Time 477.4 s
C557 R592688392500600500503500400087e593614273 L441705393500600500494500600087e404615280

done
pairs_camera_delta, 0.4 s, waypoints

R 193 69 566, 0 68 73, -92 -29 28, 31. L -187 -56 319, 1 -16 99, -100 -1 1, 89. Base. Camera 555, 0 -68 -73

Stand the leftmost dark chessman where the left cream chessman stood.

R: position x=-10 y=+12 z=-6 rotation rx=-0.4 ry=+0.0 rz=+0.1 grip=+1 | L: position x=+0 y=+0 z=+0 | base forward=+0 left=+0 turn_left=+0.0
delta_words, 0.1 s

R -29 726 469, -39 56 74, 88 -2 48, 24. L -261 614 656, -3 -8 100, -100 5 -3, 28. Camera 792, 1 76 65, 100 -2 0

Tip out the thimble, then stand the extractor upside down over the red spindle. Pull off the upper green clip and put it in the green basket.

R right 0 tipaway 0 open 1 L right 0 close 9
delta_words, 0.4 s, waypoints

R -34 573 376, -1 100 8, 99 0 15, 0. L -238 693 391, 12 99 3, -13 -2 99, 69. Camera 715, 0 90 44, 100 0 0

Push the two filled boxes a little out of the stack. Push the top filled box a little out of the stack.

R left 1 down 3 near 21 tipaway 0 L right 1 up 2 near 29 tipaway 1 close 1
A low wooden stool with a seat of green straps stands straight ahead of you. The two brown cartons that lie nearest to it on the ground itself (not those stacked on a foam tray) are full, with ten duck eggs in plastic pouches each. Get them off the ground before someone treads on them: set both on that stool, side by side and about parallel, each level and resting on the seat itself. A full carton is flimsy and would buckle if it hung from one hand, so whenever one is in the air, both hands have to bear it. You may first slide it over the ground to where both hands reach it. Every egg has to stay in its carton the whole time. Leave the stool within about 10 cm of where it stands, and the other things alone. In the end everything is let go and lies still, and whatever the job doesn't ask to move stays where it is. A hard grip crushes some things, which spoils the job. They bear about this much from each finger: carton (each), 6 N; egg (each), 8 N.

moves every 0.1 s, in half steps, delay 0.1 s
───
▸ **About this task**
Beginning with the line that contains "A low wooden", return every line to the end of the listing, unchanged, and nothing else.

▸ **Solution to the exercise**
A low wooden stool with a seat of green straps stands straight ahead of you. The two brown cartons that lie nearest to it on the ground itself (not those stacked on a foam tray) are full, with ten duck eggs in plastic pouches each. Get them off the ground before someone treads on them: set both on that stool, side by side and about parallel, each level and resting on the seat itself. A full carton is flimsy and would buckle if it hung from one hand, so whenever one is in the air, both hands have to bear it. You may first slide it over the ground to where both hands reach it. Every egg has to stay in its carton the whole time. Leave the stool within about 10 cm of where it stands, and the other things alone. In the end everything is let go and lies still, and whatever the job doesn't ask to move stays where it is. A hard grip crushes some things, which spoils the job. They bear about this much from each finger: carton (each), 6 N; egg (each), 8 N.

moves every 0.1 s, in half steps, delay 0.1 s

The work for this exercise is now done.